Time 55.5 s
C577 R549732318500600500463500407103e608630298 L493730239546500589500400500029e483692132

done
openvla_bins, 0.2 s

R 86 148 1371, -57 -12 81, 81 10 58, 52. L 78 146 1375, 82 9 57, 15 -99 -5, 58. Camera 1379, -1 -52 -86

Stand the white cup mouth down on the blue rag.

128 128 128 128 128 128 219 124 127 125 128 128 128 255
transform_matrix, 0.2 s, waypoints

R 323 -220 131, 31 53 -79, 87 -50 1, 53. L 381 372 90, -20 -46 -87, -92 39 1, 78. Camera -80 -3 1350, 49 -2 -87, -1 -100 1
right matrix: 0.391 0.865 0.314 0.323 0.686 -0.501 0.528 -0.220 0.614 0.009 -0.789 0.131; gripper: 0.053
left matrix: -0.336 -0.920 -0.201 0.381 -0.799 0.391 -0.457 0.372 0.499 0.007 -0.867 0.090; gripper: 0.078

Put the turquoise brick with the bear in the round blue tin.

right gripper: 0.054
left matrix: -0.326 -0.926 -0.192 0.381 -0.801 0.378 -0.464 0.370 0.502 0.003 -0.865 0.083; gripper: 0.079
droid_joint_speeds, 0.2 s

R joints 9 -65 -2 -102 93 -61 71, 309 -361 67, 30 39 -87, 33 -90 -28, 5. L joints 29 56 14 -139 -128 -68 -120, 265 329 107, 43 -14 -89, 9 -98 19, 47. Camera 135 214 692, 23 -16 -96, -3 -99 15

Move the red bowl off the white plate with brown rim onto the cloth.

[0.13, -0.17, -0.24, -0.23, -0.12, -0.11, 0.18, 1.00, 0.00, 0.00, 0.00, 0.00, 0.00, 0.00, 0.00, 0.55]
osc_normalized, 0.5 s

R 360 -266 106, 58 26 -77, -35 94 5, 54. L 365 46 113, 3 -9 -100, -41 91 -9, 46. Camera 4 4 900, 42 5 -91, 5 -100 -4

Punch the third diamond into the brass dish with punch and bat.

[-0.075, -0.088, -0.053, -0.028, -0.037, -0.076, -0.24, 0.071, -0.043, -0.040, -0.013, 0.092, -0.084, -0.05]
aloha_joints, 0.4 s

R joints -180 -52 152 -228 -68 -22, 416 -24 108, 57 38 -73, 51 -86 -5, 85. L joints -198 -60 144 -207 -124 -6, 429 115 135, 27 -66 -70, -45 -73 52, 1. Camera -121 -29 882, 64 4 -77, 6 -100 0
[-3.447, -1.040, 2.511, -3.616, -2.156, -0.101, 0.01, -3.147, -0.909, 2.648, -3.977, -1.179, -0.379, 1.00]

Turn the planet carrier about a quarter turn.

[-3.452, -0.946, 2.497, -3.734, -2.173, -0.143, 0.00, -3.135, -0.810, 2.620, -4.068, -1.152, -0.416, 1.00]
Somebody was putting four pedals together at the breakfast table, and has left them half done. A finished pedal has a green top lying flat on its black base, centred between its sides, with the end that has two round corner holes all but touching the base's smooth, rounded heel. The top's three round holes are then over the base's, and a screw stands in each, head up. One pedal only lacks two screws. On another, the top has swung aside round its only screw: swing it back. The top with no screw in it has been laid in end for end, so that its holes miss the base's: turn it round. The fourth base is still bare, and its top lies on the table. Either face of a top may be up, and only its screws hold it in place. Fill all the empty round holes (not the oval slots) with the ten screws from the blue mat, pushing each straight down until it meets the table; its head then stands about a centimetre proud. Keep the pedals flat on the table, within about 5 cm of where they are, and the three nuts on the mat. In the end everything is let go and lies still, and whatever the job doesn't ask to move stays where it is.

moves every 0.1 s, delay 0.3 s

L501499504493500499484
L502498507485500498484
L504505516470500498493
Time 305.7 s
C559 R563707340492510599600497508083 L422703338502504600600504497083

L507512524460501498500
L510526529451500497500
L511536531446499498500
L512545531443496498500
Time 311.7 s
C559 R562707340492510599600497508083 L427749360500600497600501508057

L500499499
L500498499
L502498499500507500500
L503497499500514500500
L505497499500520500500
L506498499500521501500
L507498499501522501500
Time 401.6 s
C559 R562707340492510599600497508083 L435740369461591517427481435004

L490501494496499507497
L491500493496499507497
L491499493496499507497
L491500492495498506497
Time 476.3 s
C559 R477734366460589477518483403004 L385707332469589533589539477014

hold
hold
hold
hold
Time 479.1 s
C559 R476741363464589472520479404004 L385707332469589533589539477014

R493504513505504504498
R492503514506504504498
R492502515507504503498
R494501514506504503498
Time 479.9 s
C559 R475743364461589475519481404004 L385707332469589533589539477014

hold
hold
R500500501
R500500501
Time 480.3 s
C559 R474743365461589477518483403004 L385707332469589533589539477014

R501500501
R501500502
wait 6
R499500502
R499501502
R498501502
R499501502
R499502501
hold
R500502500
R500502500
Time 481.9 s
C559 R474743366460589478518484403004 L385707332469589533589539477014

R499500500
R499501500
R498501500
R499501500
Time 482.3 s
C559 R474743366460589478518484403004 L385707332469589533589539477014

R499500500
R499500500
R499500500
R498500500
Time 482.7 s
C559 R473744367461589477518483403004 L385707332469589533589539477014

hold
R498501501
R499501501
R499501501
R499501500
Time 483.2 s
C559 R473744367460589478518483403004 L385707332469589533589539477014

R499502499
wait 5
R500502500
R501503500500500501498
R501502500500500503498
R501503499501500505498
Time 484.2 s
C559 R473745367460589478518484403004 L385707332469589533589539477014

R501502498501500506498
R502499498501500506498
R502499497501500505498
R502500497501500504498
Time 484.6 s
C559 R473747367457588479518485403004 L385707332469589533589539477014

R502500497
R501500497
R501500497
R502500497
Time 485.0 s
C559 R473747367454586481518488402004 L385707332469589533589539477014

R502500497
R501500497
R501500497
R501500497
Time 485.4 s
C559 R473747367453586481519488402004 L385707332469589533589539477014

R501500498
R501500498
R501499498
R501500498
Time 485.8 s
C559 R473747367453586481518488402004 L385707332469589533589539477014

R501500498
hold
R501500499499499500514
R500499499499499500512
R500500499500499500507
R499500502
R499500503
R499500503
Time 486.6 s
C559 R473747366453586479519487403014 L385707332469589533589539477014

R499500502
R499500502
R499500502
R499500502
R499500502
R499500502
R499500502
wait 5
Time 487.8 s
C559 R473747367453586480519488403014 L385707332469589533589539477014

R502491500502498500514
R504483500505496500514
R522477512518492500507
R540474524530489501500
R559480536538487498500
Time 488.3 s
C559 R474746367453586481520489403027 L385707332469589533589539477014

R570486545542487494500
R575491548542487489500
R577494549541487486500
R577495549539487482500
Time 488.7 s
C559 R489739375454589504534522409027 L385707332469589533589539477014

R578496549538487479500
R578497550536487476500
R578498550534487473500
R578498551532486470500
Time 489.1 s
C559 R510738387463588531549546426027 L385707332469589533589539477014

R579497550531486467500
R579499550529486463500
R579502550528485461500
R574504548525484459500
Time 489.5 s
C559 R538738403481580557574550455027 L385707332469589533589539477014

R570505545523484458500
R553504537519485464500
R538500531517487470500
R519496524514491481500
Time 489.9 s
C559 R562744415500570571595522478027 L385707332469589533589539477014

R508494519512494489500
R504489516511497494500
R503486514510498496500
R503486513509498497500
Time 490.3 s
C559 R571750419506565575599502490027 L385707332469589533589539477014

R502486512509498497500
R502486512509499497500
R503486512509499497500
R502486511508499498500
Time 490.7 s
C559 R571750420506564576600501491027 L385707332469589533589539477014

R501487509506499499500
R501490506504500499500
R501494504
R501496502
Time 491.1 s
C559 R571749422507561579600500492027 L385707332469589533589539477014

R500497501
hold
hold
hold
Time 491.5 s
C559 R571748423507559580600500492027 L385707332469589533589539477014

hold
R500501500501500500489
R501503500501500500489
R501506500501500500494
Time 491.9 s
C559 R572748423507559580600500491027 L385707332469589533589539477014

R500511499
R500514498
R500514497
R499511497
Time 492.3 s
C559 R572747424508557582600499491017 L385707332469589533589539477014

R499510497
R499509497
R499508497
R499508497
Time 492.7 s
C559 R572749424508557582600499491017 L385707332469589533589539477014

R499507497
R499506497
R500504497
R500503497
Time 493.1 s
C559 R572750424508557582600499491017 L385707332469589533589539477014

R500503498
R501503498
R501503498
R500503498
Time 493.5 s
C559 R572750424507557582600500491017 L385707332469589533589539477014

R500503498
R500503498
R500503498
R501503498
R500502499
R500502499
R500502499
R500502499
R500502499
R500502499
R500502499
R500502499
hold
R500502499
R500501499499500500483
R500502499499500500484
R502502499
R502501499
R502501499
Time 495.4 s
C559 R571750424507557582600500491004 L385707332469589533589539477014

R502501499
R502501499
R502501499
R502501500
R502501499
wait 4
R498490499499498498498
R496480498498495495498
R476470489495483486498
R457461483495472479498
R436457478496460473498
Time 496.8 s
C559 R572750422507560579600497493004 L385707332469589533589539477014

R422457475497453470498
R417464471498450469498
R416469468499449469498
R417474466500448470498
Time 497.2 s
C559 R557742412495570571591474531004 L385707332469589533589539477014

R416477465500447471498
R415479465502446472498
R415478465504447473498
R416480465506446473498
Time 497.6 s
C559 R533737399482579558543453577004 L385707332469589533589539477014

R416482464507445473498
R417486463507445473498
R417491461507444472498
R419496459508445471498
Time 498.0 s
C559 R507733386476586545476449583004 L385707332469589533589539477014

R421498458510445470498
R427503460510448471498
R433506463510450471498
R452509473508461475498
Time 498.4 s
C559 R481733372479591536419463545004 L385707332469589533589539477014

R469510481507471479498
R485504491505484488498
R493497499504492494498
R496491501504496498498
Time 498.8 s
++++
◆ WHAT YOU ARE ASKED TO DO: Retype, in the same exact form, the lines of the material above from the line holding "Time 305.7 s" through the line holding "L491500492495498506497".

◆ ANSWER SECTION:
Time 305.7 s
C559 R563707340492510599600497508083 L422703338502504600600504497083

L507512524460501498500
L510526529451500497500
L511536531446499498500
L512545531443496498500
Time 311.7 s
C559 R562707340492510599600497508083 L427749360500600497600501508057

L500499499
L500498499
L502498499500507500500
L503497499500514500500
L505497499500520500500
L506498499500521501500
L507498499501522501500
Time 401.6 s
C559 R562707340492510599600497508083 L435740369461591517427481435004

L490501494496499507497
L491500493496499507497
L491499493496499507497
L491500492495498506497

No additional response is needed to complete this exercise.